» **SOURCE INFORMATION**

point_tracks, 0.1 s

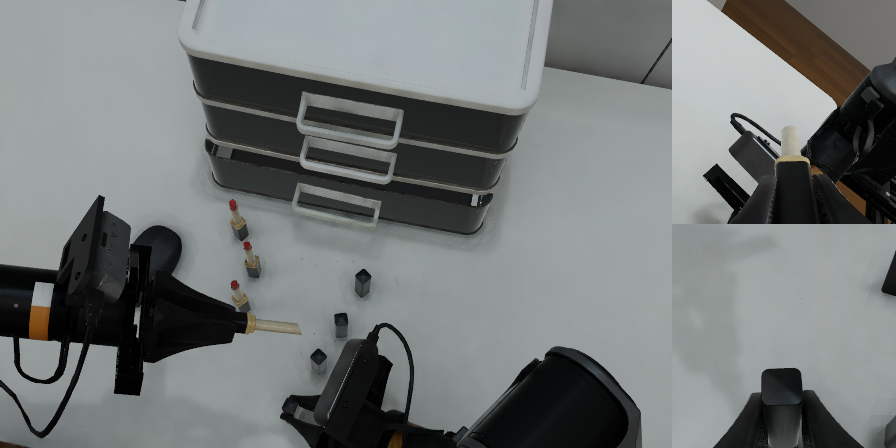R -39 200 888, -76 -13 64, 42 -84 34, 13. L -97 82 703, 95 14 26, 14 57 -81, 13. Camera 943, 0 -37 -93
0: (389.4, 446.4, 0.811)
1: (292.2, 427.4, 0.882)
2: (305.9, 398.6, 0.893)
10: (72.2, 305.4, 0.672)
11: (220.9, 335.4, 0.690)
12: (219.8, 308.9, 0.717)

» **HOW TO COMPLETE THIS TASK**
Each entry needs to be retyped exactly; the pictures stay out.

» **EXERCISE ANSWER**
point_tracks, 0.1 s

R -39 200 888, -76 -13 64, 42 -84 34, 13. L -97 82 703, 95 14 26, 14 57 -81, 13. Camera 943, 0 -37 -93
0: (389.4, 446.4, 0.811)
1: (292.2, 427.4, 0.882)
2: (305.9, 398.6, 0.893)
10: (72.2, 305.4, 0.672)
11: (220.9, 335.4, 0.690)
12: (219.8, 308.9, 0.717)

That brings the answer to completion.